Clinical Decision Scenarios
Practise clinical reasoning and management decisions out loud
“What is your plan?”
MCQ Practice Points
Q: What is the most common physiologic type of CP? A: Spastic (Pyramidal) - approx 80%. Dyskinetic is 10-15%. Ataxic less than 5%.
Q: How often should a GMFCS Level V child have a hip X-ray? A: Every 6 months. (High risk of rapid displacement). Level I usually discharged at 5 years.
Q: What determines the difference between GMFCS II and III? A: Handheld Mobility Device. Level II walks without aids (may use rail). Level III needs crutches/walker.
Q: What determines the difference between GMFCS IV and V? A: Self-Mobility. Level IV can drive a powered chair or mobilize short distances. Level V has no means of independent mobility (must be pushed).
Q: What is the likelihood of a child with Hemiplegic CP walking? A: Nearly 100% (Usually GMFCS I or II). If a hemiplegic child is not walking, reconsider diagnosis.
Q: Periventricular Leukomalacia (PVL) is most strongly associated with which CP pattern? A: Spastic Diplegia. The medial fibers (legs) of the corticospinal tract are affected.
GMFCS Levels
- I: Walks / Runs
- II: Walks / Railing / Uneven issues
- III: Handheld Device (Walker)
- IV: Powered Mobility
- V: Pushed (Head control issues)
Hip Surveillance
- Gold Standard: Reimer's MP
- Normal: less than 10%
- Risk: greater than 30%
- Freq: GMFCS V = 6 monthly
Management
- Botox: Focal Dynamic Spasticity
- Baclofen: Global Spasticity
- SEMLS: Age 8-10, Bony + Soft Tissue
- SDR: Pure Spasticity, GMFCS II/III
Key Concepts
- Non-progressive brain lesion
- Progressive MSK deformity
- Lever Arm Dysfunction
- Avoid Birthday Syndrome
Evidence Base
GMFCS — The Classification Paper
- Delphi consensus among 48 experts produced the 5-level GMFCS.
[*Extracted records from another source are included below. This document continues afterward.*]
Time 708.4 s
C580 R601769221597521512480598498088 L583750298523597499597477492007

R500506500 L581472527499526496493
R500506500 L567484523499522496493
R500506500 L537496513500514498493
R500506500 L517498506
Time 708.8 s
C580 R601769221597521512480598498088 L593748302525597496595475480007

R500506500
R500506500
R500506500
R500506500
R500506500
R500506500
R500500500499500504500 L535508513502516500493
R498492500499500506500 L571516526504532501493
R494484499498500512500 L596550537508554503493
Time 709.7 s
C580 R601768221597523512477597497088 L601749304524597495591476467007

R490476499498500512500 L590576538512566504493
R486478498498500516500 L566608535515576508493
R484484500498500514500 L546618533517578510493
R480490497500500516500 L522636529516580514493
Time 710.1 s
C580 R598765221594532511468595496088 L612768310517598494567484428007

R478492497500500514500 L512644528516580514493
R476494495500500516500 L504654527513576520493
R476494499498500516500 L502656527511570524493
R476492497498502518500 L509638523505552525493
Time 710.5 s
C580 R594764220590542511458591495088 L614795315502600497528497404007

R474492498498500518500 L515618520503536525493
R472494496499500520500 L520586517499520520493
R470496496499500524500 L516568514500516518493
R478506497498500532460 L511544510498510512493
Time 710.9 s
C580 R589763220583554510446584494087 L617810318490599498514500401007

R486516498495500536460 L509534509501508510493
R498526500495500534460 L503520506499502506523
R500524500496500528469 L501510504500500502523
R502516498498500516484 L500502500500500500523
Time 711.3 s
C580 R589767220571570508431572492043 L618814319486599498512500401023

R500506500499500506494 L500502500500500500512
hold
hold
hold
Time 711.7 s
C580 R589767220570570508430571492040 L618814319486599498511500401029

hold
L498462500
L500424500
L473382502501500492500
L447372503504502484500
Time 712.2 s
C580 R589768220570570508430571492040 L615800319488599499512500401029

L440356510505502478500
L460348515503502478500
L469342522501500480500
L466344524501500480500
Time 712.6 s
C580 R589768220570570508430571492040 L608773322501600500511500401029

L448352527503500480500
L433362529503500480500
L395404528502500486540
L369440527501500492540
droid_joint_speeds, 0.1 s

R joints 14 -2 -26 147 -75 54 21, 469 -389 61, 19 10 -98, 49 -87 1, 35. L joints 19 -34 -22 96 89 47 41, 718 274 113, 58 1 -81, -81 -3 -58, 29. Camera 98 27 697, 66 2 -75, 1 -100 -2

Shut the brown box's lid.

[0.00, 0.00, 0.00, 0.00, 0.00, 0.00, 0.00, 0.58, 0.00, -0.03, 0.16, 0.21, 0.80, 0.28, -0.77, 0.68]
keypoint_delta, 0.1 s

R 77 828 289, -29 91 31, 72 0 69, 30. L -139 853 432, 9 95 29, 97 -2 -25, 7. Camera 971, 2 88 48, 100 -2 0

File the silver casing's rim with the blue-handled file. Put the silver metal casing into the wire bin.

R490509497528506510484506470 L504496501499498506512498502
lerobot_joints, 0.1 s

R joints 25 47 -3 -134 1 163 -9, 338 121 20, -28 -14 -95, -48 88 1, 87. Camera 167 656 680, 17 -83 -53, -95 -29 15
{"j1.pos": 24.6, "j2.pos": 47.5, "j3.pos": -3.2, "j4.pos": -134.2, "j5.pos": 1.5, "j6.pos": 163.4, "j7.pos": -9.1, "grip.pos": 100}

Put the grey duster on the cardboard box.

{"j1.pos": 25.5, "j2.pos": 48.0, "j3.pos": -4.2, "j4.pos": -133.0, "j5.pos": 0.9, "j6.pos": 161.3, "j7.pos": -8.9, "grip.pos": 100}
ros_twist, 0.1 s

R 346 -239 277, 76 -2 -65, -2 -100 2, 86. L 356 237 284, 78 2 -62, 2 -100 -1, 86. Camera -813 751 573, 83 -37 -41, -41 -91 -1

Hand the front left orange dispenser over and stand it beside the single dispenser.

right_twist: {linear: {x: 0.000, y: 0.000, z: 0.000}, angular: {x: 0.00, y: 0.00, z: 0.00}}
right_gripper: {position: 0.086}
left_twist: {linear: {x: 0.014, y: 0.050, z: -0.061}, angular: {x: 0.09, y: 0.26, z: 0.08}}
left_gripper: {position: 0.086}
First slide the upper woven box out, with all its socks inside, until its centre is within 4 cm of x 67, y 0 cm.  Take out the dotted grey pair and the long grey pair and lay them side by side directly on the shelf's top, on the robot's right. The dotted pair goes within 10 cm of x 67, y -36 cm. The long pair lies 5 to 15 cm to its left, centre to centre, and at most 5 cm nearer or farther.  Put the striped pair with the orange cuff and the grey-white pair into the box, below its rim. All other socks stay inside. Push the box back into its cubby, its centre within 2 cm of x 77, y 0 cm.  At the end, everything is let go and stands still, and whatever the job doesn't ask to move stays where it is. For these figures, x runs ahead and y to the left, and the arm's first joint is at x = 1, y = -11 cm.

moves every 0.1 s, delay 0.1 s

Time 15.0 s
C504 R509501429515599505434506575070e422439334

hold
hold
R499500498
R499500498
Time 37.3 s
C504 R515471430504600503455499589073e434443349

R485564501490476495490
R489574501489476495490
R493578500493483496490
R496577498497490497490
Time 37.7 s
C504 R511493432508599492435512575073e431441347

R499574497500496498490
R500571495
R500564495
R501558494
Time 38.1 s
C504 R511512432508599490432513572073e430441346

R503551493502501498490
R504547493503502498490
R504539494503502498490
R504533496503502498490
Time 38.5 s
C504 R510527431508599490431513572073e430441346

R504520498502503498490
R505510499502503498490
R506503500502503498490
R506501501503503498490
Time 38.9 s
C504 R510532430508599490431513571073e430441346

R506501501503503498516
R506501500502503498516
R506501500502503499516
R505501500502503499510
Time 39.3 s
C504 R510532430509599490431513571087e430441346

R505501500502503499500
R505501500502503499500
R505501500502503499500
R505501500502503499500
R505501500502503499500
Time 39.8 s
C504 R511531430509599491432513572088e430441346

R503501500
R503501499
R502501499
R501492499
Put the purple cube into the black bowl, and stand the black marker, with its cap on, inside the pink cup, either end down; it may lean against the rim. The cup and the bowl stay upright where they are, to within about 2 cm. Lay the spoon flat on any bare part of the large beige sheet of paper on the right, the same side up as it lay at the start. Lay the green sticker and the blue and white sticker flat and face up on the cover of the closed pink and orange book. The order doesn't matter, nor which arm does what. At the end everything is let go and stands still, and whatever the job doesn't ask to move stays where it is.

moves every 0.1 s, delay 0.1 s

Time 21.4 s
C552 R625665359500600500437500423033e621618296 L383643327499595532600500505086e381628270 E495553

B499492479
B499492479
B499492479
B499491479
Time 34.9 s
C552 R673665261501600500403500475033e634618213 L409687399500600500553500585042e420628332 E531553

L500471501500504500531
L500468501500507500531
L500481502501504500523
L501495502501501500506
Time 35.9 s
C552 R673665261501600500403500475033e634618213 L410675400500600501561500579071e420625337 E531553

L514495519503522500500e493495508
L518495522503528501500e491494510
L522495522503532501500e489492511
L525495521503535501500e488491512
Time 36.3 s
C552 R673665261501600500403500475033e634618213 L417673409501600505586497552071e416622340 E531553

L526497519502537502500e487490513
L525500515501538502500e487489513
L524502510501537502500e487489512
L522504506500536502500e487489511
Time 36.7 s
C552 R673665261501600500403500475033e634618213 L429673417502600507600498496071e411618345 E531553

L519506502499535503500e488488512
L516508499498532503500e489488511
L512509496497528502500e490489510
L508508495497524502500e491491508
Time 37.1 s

- Interrater reliability (kappa) 0.75 for children aged 2-12 years; lower (0.55) under 2 years.
- Designed as a staging system analogous to medical grading scales.
Hip Surveillance Prevents Dislocation (CPUP)
- 20-year results of the Swedish CPUP surveillance programme.
- Hip dislocation fell from 8% in the historical control group to effectively 0% in surveilled cohorts (p less than 0.001).
- The only 2 study-group children who dislocated were too unwell for preventive surgery.
- Of 689 surveilled children, 13% required preventive surgery.
Primary Surgery for Hip Displacement
- Compared adductor-iliopsoas tenotomy (APT) vs femoral osteotomy (FO) as primary preventive surgery.
- At minimum 5 years, reoperation was 43% after APT and 39% after FO.
- Residual migration percentage over 50% in 2% (APT) vs 9% (FO).
- After soft-tissue release, higher preoperative migration percentage predicted failure.